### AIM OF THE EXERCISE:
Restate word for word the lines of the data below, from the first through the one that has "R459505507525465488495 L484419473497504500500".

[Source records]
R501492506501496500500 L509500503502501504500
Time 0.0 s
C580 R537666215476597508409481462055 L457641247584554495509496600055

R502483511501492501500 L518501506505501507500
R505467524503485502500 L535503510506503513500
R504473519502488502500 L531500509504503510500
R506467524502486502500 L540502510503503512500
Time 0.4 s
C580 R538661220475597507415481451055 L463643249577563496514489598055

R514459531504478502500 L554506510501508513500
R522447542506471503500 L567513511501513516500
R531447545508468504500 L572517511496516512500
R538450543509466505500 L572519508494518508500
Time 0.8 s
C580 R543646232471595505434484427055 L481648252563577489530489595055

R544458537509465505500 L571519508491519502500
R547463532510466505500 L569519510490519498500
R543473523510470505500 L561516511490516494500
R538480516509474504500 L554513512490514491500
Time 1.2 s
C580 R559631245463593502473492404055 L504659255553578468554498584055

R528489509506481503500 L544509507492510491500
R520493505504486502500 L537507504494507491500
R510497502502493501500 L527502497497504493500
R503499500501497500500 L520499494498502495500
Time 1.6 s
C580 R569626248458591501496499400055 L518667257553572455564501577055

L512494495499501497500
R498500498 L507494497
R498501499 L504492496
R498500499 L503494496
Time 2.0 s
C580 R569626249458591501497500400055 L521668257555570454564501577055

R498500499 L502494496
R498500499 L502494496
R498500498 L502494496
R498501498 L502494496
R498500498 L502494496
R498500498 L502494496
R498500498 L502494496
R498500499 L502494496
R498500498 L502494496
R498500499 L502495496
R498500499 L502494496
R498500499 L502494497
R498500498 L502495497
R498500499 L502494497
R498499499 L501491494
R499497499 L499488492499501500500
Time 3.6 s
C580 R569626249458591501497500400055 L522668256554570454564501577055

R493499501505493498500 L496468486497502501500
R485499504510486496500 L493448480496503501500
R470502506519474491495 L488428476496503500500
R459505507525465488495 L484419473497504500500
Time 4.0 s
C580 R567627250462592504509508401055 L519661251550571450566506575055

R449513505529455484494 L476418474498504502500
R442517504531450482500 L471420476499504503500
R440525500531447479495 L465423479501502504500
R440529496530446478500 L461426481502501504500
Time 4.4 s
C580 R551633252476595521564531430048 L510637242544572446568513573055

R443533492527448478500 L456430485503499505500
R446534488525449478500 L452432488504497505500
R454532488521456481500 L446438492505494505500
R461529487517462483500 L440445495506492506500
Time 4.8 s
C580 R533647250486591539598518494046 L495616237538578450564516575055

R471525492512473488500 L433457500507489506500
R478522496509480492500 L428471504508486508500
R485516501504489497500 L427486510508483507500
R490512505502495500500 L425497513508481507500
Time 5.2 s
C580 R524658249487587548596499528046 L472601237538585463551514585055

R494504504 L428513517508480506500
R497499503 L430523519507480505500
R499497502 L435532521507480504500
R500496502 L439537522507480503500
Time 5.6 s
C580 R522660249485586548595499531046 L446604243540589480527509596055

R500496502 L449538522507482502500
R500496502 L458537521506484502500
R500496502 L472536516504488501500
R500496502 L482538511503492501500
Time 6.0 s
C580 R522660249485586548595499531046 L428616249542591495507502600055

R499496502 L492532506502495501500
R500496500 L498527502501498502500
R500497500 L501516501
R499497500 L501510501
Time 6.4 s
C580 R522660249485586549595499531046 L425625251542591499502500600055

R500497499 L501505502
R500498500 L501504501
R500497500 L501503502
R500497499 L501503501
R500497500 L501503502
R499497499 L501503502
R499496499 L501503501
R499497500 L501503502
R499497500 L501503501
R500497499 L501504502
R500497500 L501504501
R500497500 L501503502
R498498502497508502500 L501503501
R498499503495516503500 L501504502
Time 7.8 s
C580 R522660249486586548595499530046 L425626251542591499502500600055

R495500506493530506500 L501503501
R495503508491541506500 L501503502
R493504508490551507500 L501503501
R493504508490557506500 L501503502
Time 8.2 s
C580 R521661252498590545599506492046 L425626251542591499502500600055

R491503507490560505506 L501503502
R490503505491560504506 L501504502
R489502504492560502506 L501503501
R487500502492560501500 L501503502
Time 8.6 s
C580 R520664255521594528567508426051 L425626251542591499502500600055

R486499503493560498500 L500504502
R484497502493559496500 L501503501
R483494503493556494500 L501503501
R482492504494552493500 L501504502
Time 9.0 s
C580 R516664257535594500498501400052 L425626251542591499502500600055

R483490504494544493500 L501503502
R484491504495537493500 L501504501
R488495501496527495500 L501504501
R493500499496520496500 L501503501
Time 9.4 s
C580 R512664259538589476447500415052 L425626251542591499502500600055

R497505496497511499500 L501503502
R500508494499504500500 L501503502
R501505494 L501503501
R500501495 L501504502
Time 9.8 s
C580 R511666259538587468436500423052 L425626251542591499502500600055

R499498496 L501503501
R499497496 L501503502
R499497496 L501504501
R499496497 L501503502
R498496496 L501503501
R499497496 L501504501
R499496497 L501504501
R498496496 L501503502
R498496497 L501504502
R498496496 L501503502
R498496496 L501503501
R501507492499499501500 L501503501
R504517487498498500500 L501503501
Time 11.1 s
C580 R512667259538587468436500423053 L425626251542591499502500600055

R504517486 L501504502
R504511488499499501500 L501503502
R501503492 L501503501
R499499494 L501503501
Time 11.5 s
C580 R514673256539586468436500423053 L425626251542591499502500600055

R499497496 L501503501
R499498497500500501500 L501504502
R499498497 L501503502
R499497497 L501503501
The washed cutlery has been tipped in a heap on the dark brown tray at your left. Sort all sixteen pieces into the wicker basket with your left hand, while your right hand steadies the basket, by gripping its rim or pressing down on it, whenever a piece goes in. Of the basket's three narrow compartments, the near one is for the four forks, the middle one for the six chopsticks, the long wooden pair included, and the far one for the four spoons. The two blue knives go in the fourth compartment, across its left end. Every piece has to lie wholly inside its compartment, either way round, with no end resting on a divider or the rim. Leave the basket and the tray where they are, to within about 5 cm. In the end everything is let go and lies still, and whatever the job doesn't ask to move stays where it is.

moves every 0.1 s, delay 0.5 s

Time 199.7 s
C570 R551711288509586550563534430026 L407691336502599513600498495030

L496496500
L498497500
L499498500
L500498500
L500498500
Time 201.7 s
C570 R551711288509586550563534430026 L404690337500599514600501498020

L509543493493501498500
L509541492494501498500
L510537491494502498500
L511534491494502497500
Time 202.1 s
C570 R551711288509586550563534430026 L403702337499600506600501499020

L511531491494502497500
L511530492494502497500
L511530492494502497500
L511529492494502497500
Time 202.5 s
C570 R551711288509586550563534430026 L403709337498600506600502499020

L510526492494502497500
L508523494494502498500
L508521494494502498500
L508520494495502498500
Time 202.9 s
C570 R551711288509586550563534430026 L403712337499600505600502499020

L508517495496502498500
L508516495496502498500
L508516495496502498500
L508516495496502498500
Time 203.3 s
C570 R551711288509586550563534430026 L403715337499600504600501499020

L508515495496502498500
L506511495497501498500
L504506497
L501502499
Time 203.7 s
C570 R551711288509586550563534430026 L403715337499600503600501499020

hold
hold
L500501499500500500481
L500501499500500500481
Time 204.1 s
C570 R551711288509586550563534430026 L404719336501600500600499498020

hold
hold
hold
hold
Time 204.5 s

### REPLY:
R501492506501496500500 L509500503502501504500
Time 0.0 s
C580 R537666215476597508409481462055 L457641247584554495509496600055

R502483511501492501500 L518501506505501507500
R505467524503485502500 L535503510506503513500
R504473519502488502500 L531500509504503510500
R506467524502486502500 L540502510503503512500
Time 0.4 s
C580 R538661220475597507415481451055 L463643249577563496514489598055

R514459531504478502500 L554506510501508513500
R522447542506471503500 L567513511501513516500
R531447545508468504500 L572517511496516512500
R538450543509466505500 L572519508494518508500
Time 0.8 s
C580 R543646232471595505434484427055 L481648252563577489530489595055

R544458537509465505500 L571519508491519502500
R547463532510466505500 L569519510490519498500
R543473523510470505500 L561516511490516494500
R538480516509474504500 L554513512490514491500
Time 1.2 s
C580 R559631245463593502473492404055 L504659255553578468554498584055

R528489509506481503500 L544509507492510491500
R520493505504486502500 L537507504494507491500
R510497502502493501500 L527502497497504493500
R503499500501497500500 L520499494498502495500
Time 1.6 s
C580 R569626248458591501496499400055 L518667257553572455564501577055

L512494495499501497500
R498500498 L507494497
R498501499 L504492496
R498500499 L503494496
Time 2.0 s
C580 R569626249458591501497500400055 L521668257555570454564501577055

R498500499 L502494496
R498500499 L502494496
R498500498 L502494496
R498501498 L502494496
R498500498 L502494496
R498500498 L502494496
R498500498 L502494496
R498500499 L502494496
R498500498 L502494496
R498500499 L502495496
R498500499 L502494496
R498500499 L502494497
R498500498 L502495497
R498500499 L502494497
R498499499 L501491494
R499497499 L499488492499501500500
Time 3.6 s
C580 R569626249458591501497500400055 L522668256554570454564501577055

R493499501505493498500 L496468486497502501500
R485499504510486496500 L493448480496503501500
R470502506519474491495 L488428476496503500500
R459505507525465488495 L484419473497504500500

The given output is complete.